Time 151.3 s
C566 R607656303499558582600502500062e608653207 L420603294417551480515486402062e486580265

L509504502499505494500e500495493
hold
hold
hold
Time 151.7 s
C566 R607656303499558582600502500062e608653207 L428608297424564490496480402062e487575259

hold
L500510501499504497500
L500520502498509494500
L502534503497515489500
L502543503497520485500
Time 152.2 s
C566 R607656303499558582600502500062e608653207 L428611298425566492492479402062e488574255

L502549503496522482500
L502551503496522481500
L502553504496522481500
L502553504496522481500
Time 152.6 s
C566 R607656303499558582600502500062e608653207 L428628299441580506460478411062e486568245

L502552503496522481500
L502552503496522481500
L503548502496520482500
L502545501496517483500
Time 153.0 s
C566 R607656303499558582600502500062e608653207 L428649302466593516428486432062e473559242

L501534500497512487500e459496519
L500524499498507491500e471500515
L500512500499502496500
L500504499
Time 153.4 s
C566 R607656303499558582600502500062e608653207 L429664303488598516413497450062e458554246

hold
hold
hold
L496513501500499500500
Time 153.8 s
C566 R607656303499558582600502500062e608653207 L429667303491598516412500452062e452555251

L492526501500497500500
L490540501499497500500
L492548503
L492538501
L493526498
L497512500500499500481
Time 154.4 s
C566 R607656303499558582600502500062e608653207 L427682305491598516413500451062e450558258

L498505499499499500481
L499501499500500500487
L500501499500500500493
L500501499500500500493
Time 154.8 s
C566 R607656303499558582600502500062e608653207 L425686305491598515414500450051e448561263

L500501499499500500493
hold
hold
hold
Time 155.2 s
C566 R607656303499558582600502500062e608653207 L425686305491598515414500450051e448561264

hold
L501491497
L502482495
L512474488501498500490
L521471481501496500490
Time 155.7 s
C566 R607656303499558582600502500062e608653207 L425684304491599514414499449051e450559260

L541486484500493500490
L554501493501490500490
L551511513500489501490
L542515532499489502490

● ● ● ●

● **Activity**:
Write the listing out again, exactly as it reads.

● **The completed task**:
Time 151.3 s
C566 R607656303499558582600502500062e608653207 L420603294417551480515486402062e486580265

L509504502499505494500e500495493
hold
hold
hold
Time 151.7 s
C566 R607656303499558582600502500062e608653207 L428608297424564490496480402062e487575259

hold
L500510501499504497500
L500520502498509494500
L502534503497515489500
L502543503497520485500
Time 152.2 s
C566 R607656303499558582600502500062e608653207 L428611298425566492492479402062e488574255

L502549503496522482500
L502551503496522481500
L502553504496522481500
L502553504496522481500
Time 152.6 s
C566 R607656303499558582600502500062e608653207 L428628299441580506460478411062e486568245

L502552503496522481500
L502552503496522481500
L503548502496520482500
L502545501496517483500
Time 153.0 s
C566 R607656303499558582600502500062e608653207 L428649302466593516428486432062e473559242

L501534500497512487500e459496519
L500524499498507491500e471500515
L500512500499502496500
L500504499
Time 153.4 s
C566 R607656303499558582600502500062e608653207 L429664303488598516413497450062e458554246

hold
hold
hold
L496513501500499500500
Time 153.8 s
C566 R607656303499558582600502500062e608653207 L429667303491598516412500452062e452555251

L492526501500497500500
L490540501499497500500
L492548503
L492538501
L493526498
L497512500500499500481
Time 154.4 s
C566 R607656303499558582600502500062e608653207 L427682305491598516413500451062e450558258

L498505499499499500481
L499501499500500500487
L500501499500500500493
L500501499500500500493
Time 154.8 s
C566 R607656303499558582600502500062e608653207 L425686305491598515414500450051e448561263

L500501499499500500493
hold
hold
hold
Time 155.2 s
C566 R607656303499558582600502500062e608653207 L425686305491598515414500450051e448561264

hold
L501491497
L502482495
L512474488501498500490
L521471481501496500490
Time 155.7 s
C566 R607656303499558582600502500062e608653207 L425684304491599514414499449051e450559260

L541486484500493500490
L554501493501490500490
L551511513500489501490
L542515532499489502490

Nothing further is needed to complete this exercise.